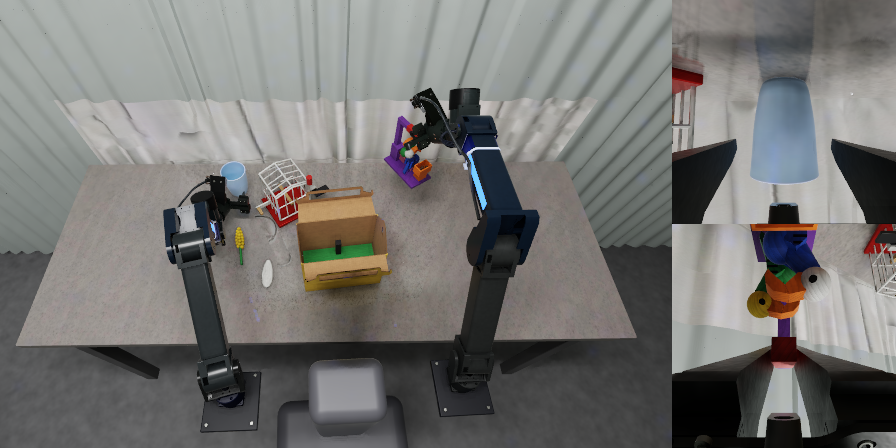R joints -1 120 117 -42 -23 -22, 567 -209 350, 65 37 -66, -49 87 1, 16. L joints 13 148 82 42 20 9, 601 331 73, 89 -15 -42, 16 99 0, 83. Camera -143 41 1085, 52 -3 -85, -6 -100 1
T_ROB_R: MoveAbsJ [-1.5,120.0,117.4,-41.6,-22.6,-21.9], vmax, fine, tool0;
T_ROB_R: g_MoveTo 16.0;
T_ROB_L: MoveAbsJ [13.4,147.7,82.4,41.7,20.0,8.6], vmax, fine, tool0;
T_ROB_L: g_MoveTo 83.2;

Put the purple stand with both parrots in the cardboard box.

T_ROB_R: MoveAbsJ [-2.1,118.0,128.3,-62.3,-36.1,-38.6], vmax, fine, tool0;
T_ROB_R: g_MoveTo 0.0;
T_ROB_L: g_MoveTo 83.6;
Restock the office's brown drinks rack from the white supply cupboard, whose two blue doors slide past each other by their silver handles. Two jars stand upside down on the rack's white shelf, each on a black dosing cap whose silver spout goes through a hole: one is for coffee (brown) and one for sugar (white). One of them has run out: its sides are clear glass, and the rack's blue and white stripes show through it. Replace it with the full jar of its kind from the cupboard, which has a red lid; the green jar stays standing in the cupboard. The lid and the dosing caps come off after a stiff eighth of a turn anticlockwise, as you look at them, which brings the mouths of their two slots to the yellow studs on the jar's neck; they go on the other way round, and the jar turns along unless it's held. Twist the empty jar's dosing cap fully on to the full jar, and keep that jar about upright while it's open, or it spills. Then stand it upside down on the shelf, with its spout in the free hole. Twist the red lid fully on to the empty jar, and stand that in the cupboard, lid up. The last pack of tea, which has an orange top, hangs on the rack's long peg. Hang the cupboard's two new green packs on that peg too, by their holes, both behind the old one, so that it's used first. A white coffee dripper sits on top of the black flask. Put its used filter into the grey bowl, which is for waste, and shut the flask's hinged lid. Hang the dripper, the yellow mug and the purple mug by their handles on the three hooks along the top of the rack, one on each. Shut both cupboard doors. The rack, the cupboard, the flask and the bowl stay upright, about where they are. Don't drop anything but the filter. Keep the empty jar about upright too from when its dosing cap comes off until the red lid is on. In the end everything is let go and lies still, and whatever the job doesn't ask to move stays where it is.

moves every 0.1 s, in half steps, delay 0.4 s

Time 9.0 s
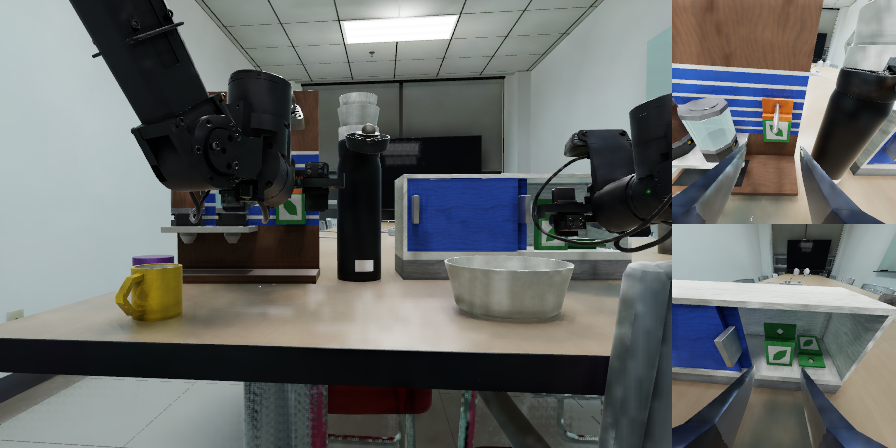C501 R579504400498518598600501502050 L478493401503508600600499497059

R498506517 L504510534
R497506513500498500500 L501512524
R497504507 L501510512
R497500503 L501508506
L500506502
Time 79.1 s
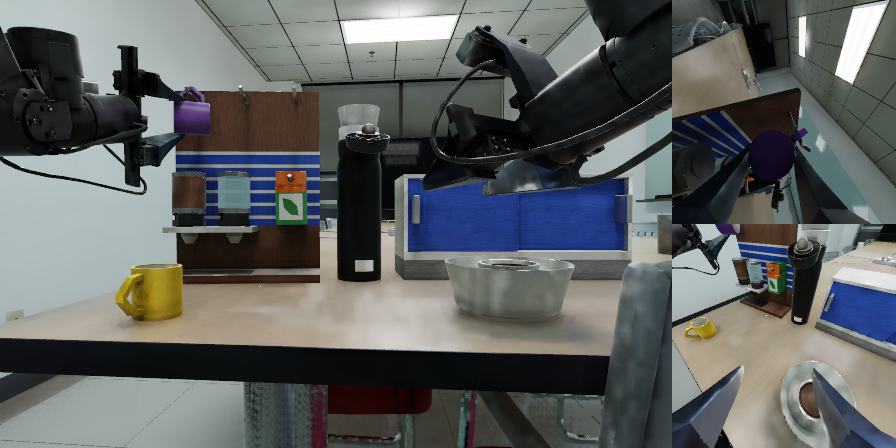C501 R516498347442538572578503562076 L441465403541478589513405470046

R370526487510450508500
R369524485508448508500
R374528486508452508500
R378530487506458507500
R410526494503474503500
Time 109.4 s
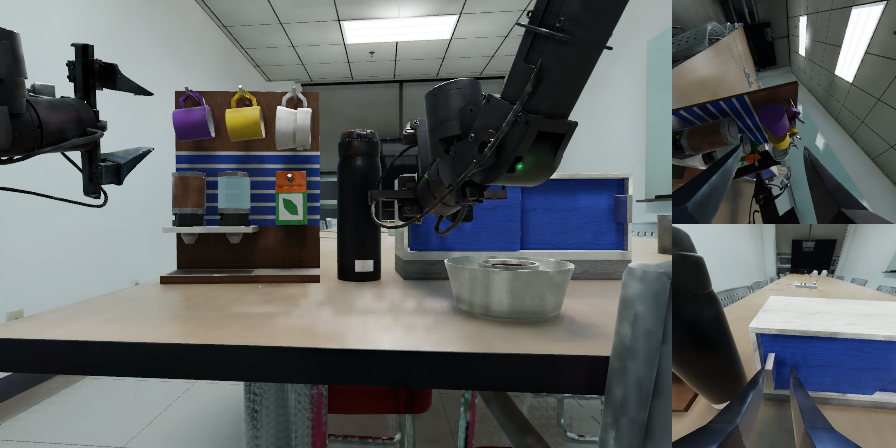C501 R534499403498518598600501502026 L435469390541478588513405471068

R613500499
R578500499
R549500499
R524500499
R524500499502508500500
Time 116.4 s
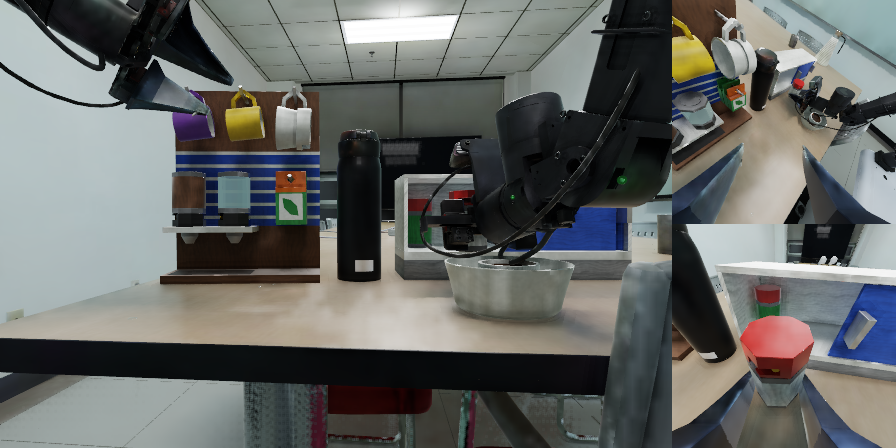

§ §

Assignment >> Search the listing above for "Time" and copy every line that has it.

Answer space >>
Time 9.0 s
Time 79.1 s
Time 109.4 s
Time 116.4 s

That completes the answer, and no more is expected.